Cita para tres, n.º 2027 - octubre 2014

Título original: Dating for Two

Publicada originalmente por Harlequin Enterprises, Ltd.

Todos los derechos están reservados incluidos los de reproducción, total o parcial. Esta edición ha sido publicada con autorización de Harlequin Books S.A.

Esta es una obra de ficción. Nombres, caracteres, lugares, y situaciones son producto de la imaginación del autor o son utilizados ficticiamente, y cualquier parecido con personas, vivas o muertas, establecimientos de negocios (comerciales), hechos o situaciones son pura coincidencia.

® Harlequin, Julia y logotipo Harlequin son marcas registradas por Harlequin Enterprises Limited

® y ™ son marcas registradas por Harlequin Enterprises Limited y sus filiales, utilizadas con licencia. Las marcas que lleven ® están registradas en la Oficina Española de Patentes y Marcas y en otros países.

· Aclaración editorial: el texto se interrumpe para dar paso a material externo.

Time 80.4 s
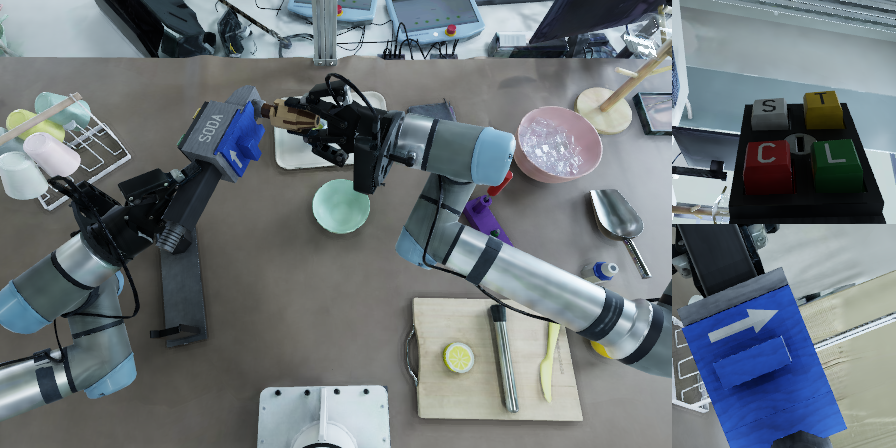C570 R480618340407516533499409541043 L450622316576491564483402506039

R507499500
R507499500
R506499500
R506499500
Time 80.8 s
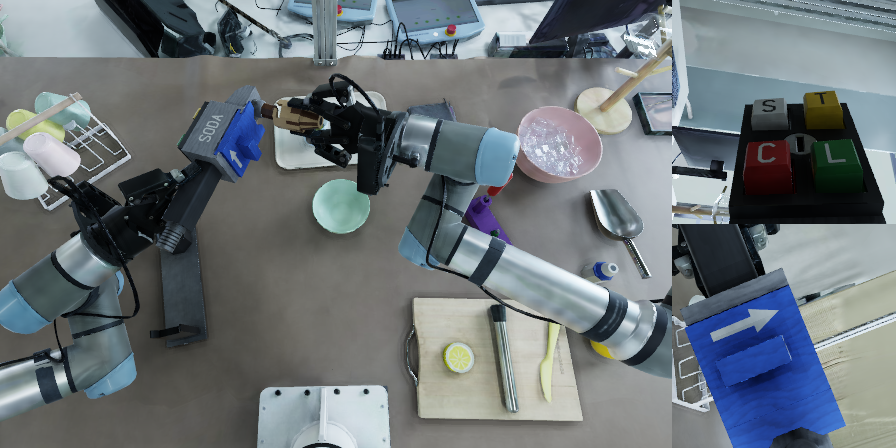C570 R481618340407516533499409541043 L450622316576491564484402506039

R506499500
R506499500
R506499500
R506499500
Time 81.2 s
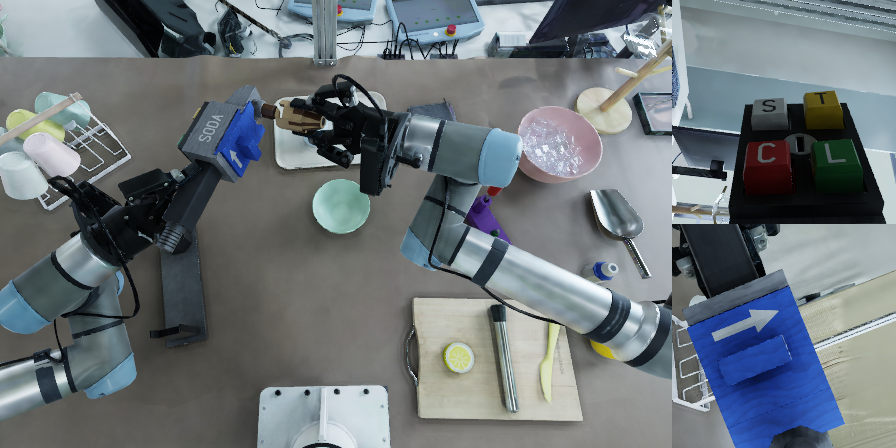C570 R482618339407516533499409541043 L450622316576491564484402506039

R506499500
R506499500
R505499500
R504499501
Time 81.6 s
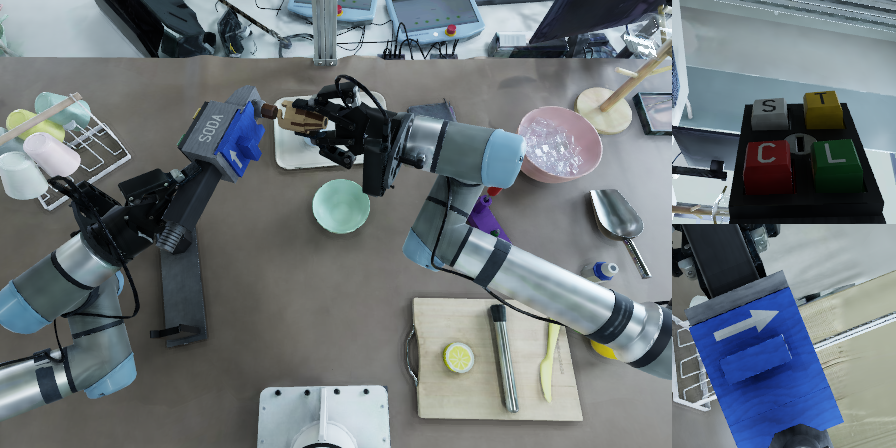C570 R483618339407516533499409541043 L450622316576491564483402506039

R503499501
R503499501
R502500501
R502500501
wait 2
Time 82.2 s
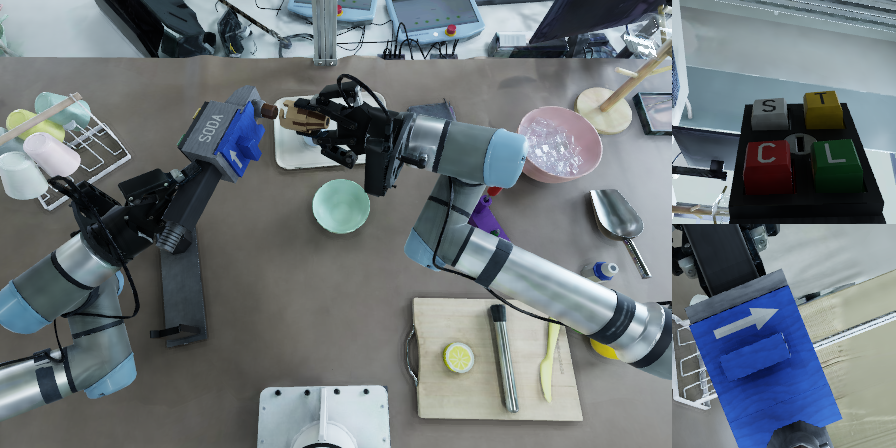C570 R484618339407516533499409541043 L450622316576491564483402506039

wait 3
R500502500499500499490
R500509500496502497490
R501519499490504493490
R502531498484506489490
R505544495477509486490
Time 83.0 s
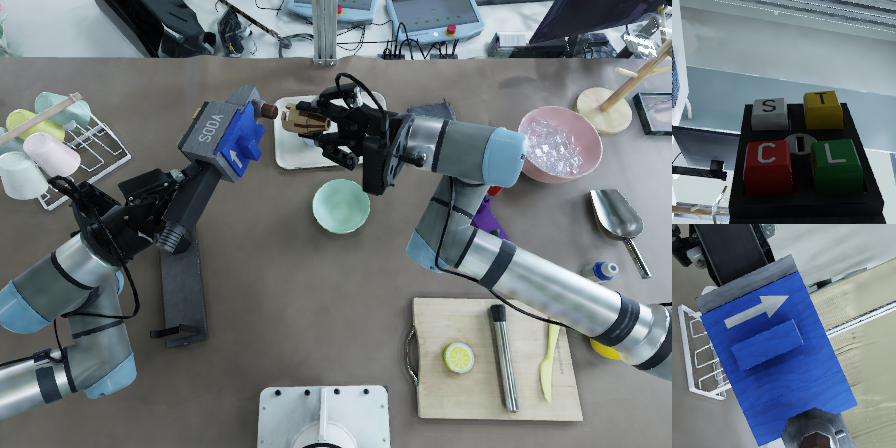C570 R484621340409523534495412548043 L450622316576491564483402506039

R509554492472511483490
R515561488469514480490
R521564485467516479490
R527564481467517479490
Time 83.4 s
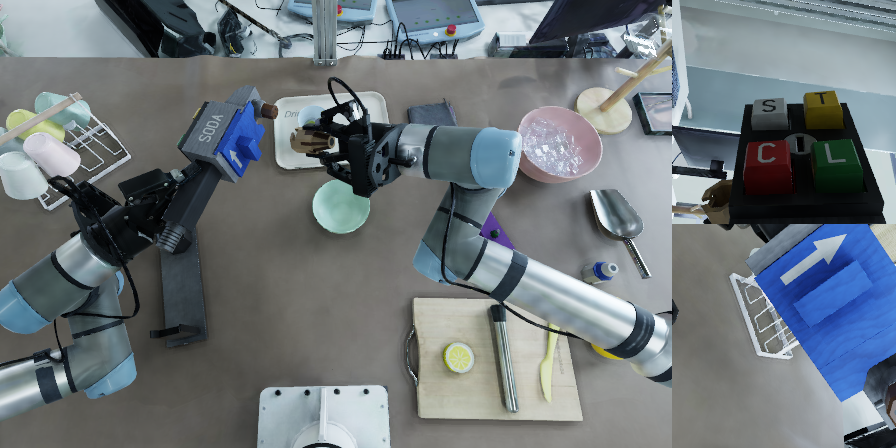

Imagen de cubierta utilizada con permiso de Harlequin Enterprises Limited. Todos los derechos están reservados.

I.S.B.N.: 978-84-687-5599-1

Editor responsable: Luis Pugni

Conversión ebook: MT Color & Diseño

Prólogo

ERA la tercera vez en apenas media hora que Maizie Sommers sorprendía a su clienta con la mirada perdida.Varias semanas atrás, Eleanor O’Brien había acudido a la agencia inmobiliaria de la que era dueña Maizie. Aquella mujer de mediana edad y rostro dulce quería readaptar su tren de vida cambiando su casa de dos plantas y treinta y un años de antigüedad por un piso más pequeño y eficiente. Maizie le había brindado su experiencia, enseñándole cómo presentar su casa para sacarle el mayor partido. Aquel curso acelerado había dado resultados, de eso no había duda: ya había varios compradores, no solo interesados en la casa, sino dispuestos a hacer una oferta por ella.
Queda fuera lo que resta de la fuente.